If you wish, you can click “Unnamed history” to edit this history's name.
For this we will use the “Start a Project” tool. In the Tools sidebar, click ReproPhylo, then click Start a Project. The tool's gui will appear in the middle panel. From the drop-down menu “Initiate the Project with:”, choose “a GenBank file”. In the drop-down menu “genbank or embl file:” make sure that your uploaded genbank file is chosen. It should be, as it is the only item in the history. Finally click Execute.
Once the tool has started running, four new items will appear in the History panel:
They will first appear grey as the tool is initiating, then they will turn yellow as the tool runs, and green when it's done:
The new items are identified by their number in the queue, the name of the tool that generated them, the index of the input file and the output type. For example, item number two was generated with the tool “Start a Project” using item 1 (sequence.gb) as input, and is a log file of the run. We will look at this file in a moment.
Item number 3 is a pickle file of the Project we have generated. It has all the loci from the genbank file in its project.loci attribute and all the records from the genbank file in its project.records attribute (see Project for full description). In this use case we are going to ignore this output because we are going to customize the included loci instead of taking all of them.
Item number 4 is a CSV file (comma delimited) describing all the loci in the genbank file. This is the file we are going to download and edit, in order to determine the loci we want to include.
Item number 5 is another CSV file (tab delimited) describing the metadata of all the records in the genbank file. Since we are going to exclude some records by removing some loci, this file is also not relevant for us in this use case.
To download the loci CSV file, click item number 4, which will expand and look like this:
On the top right hand side of window shown above, from left to right, we can see the ‘view' button, the ‘edit' button and the ‘hide' button. The ‘view' button will present this output in the main panel, the ‘edit' button will allow you to edit things like the output's name and its format. The ‘hide' button will hide this output. It can be shown again using the menu that opens when you use the gear button on the top right hand side of the History panel.
On the middle left hand side of the window there are the ‘save', ‘info' and ‘rerun' buttons. Click the ‘save' button to save the loci csv file to your Downloads directory.

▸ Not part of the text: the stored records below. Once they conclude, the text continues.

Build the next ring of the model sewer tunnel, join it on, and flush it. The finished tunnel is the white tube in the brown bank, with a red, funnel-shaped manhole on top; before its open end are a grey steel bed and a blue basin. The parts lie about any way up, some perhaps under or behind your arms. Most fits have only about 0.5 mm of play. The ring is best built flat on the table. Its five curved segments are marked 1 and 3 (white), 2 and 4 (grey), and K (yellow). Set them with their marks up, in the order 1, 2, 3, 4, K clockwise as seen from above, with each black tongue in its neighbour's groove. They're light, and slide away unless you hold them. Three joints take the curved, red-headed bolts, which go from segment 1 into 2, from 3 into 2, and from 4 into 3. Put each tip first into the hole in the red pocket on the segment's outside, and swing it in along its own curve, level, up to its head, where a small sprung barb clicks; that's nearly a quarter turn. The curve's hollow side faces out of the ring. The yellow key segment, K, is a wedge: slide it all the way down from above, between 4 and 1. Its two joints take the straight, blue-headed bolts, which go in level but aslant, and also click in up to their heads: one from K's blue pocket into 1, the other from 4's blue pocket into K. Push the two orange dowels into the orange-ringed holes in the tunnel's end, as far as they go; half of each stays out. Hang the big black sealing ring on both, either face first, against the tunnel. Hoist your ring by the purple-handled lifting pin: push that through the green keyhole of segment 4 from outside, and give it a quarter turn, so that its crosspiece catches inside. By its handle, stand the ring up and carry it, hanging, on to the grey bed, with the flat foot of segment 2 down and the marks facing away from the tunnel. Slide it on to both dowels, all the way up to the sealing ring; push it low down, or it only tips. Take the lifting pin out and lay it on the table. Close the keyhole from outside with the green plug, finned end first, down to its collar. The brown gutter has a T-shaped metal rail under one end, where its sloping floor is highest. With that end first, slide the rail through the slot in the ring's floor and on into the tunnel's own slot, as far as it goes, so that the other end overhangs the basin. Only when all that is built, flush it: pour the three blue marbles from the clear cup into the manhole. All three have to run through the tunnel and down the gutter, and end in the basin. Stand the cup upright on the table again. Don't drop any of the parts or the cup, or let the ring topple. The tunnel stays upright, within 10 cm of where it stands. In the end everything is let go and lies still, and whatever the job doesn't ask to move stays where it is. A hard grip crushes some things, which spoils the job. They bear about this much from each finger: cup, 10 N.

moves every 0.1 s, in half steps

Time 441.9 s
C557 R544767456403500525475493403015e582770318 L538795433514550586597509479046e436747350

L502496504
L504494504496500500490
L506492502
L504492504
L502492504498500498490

In order to choose our loci, we will also need to see the log of this tool. To do that, expand item number 2 from the history “Start a Project on data 1: Log” and click the ‘view' (eye) icon.

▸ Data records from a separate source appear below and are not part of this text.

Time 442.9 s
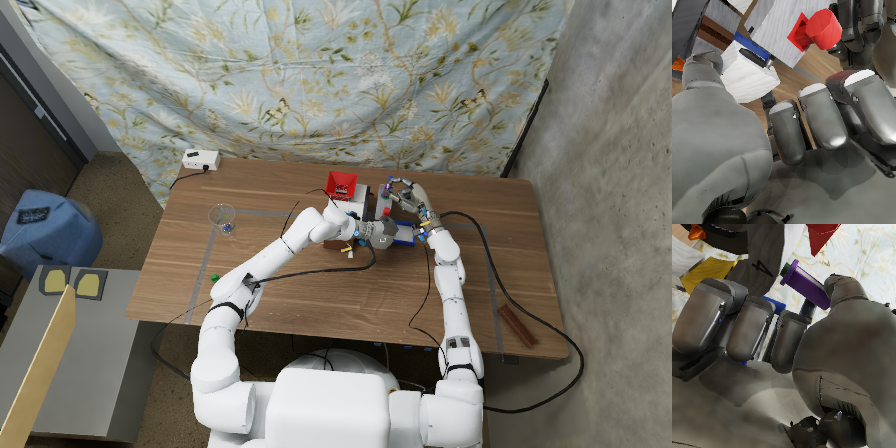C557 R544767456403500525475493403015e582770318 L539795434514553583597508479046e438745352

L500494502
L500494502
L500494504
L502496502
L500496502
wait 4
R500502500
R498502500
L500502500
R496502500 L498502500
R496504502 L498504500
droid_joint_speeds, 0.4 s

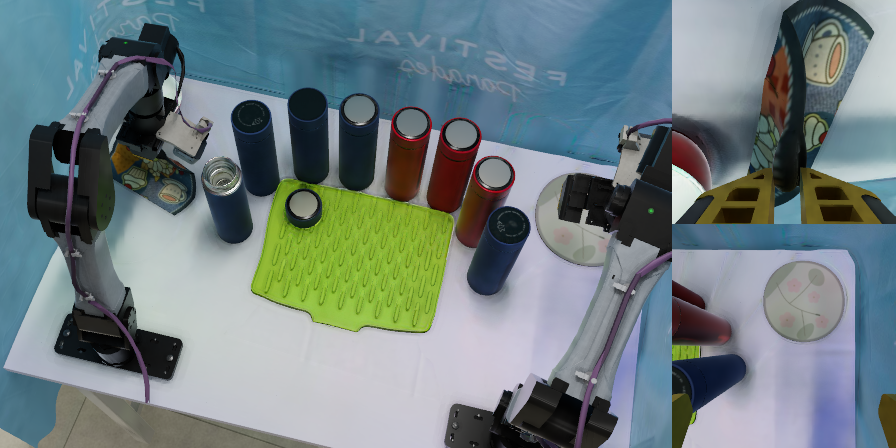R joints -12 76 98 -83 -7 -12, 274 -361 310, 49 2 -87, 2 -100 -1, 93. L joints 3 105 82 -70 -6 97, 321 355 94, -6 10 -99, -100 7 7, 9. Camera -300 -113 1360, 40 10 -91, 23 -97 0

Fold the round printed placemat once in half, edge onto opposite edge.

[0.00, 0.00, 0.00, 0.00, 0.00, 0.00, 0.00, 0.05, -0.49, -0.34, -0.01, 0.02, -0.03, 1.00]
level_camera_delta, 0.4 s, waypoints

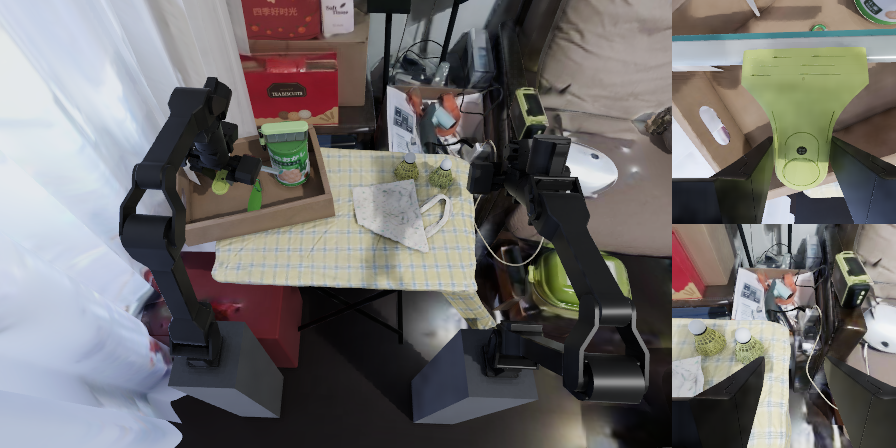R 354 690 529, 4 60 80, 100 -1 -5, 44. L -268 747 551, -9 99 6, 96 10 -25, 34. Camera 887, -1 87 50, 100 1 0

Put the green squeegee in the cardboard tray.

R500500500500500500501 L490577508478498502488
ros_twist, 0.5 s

The log will appear in the middle panel and will look like this:
.
…
The top line is the command-line that was used to call the command-line program that powers this Galaxy tool (it is truncated in this figure). First we are informed that 148 loci were found in this genbank file, loci being unique values found in the gene and product qualifiers of the genbank records. Than, all the loci are listed in descending order based on their count in the file. A locus that appears in four different names in the genbank file will also appear four times in this list. We are going to exclude most of the loci and keep only the abundant ones. To do that, open the loci csv file you have saved to Downloads (item number 4) in any text editor (not in a word processor). Keep only the lines that appear in the image below and delete the rest. Note that for some loci, such as cyt-b, synonyms were identified and placed on one line. In other cases, such as with NT3, synonyms were not identified. To indicate that NT3 and NT-3 are synonyms, add “,9” at the end of both lines- as is shown below. By adding any shared integer at the end of two or more lines, we can indicate that these names belong to the same gene. It can be any integer at all. Go here for more on the structure of the loci CSV file.
When you are done editing, save the file. Use the name ‘edited_loci.csv' to match the name used here. Upload the file in the same way we uploaded the genbank file. Finally we can start a project that will include only the loci we are interested in.

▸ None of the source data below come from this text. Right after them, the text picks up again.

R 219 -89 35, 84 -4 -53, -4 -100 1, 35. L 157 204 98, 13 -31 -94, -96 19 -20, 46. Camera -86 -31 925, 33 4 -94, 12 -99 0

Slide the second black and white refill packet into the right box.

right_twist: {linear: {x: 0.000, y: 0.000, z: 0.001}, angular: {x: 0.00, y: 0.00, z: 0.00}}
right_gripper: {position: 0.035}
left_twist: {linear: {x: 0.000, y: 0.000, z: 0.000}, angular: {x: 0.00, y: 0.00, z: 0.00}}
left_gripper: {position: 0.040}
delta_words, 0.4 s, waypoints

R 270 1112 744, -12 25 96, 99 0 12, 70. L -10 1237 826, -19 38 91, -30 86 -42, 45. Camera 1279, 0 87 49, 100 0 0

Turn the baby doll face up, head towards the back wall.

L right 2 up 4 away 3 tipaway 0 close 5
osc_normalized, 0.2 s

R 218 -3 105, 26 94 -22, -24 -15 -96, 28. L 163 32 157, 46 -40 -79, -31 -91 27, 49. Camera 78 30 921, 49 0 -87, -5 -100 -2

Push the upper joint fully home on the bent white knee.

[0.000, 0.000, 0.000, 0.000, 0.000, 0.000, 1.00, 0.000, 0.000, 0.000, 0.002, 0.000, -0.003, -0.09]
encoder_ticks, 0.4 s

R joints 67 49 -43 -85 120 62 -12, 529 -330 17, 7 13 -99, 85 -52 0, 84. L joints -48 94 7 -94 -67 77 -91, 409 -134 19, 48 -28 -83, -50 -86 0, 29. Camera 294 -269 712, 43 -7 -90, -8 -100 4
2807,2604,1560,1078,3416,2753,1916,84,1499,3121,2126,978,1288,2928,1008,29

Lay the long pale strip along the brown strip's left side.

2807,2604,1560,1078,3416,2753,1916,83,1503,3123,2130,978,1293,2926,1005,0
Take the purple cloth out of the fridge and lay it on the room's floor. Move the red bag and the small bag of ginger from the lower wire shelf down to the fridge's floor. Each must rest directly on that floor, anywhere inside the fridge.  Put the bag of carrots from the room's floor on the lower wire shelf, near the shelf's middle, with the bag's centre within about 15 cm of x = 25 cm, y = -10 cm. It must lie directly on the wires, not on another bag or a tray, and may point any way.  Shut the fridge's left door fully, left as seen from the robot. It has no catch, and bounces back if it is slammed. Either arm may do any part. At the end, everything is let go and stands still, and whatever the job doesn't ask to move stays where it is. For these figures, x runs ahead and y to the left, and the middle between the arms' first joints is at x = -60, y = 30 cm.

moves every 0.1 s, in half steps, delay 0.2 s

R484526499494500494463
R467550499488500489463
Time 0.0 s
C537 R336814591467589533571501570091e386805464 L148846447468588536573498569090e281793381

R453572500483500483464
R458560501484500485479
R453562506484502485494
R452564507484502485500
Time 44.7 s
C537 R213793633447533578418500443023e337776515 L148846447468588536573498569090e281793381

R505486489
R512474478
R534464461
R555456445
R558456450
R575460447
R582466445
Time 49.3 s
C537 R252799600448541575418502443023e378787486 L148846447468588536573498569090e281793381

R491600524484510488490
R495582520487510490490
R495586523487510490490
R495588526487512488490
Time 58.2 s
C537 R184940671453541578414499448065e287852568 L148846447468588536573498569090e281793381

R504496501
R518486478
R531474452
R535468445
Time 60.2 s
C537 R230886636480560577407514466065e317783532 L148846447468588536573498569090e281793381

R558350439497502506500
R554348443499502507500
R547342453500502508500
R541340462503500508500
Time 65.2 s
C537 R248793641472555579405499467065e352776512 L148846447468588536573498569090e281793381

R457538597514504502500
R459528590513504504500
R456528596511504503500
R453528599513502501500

Go to the “Start a Project” tool again. This time, choose the “GenBank and loci CSV files” option from the “Initiate the Project with:” drop down menu. Now indicate the loci CSV file you have just uploaded (should be number 6) and the genbank file and execute (It is also possible to start a Project using a loci CSV file only, and to then add sequence from other file formats using another tool. This is not covered here).
Three new items (7-9) will appear in the history, and will include a new log file (7), a new Project file (8) and a new metadata CSV file (9). The Project and metadata will now only include records that belong to loci we have indicated in our loci CSV file. Note that since we have provided our own loci CSV file, one is not generated and is not part of the output.
The next step in our use case is to edit the metadata. Specifically, we are going to add a genus qualifier that will allow us to color the clades according to genus. The first stage is to expand the new metadata CSV item in the history panel (item 9).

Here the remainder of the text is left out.